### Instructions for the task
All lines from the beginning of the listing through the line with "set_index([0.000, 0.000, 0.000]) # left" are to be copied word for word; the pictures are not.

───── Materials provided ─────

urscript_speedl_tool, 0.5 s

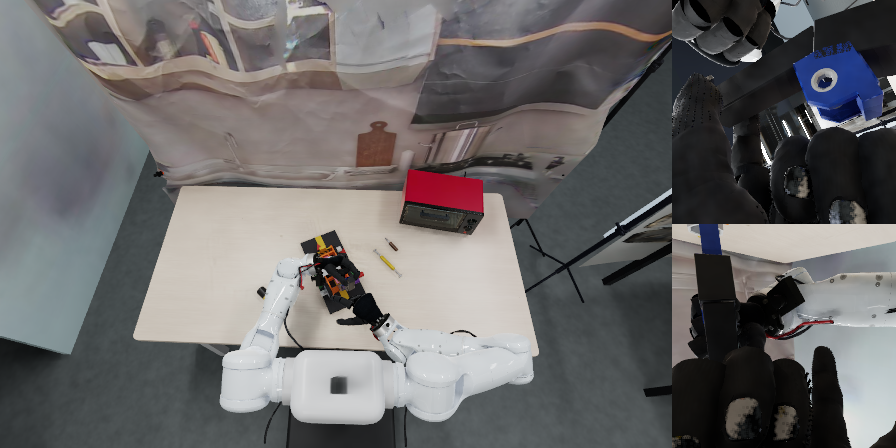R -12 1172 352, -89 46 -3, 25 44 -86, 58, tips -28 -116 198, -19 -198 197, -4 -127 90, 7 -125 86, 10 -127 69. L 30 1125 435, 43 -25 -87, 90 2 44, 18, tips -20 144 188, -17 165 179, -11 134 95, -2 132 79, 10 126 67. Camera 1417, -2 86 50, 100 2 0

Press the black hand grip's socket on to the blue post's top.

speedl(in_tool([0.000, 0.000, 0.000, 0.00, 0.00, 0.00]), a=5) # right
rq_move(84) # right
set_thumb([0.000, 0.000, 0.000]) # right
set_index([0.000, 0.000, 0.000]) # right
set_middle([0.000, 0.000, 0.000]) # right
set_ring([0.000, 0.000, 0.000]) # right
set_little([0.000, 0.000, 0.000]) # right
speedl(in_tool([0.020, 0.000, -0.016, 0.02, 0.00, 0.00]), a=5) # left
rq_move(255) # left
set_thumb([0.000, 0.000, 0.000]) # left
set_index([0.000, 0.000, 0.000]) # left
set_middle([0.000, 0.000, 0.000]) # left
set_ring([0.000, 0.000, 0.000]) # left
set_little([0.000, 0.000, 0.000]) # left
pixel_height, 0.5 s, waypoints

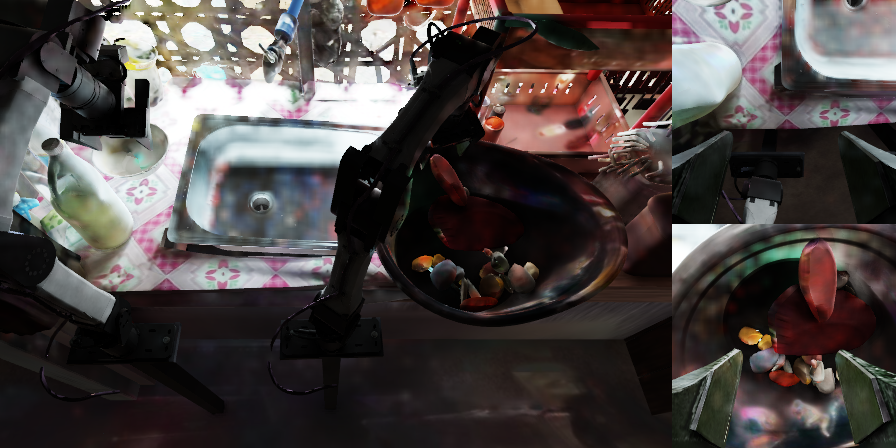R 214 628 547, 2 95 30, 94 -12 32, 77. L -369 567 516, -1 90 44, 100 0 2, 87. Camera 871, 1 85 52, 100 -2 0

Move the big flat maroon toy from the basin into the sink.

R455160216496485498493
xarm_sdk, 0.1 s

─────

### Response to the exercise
urscript_speedl_tool, 0.5 s

R -12 1172 352, -89 46 -3, 25 44 -86, 58, tips -28 -116 198, -19 -198 197, -4 -127 90, 7 -125 86, 10 -127 69. L 30 1125 435, 43 -25 -87, 90 2 44, 18, tips -20 144 188, -17 165 179, -11 134 95, -2 132 79, 10 126 67. Camera 1417, -2 86 50, 100 2 0

Press the black hand grip's socket on to the blue post's top.

speedl(in_tool([0.000, 0.000, 0.000, 0.00, 0.00, 0.00]), a=5) # right
rq_move(84) # right
set_thumb([0.000, 0.000, 0.000]) # right
set_index([0.000, 0.000, 0.000]) # right
set_middle([0.000, 0.000, 0.000]) # right
set_ring([0.000, 0.000, 0.000]) # right
set_little([0.000, 0.000, 0.000]) # right
speedl(in_tool([0.020, 0.000, -0.016, 0.02, 0.00, 0.00]), a=5) # left
rq_move(255) # left
set_thumb([0.000, 0.000, 0.000]) # left
set_index([0.000, 0.000, 0.000]) # left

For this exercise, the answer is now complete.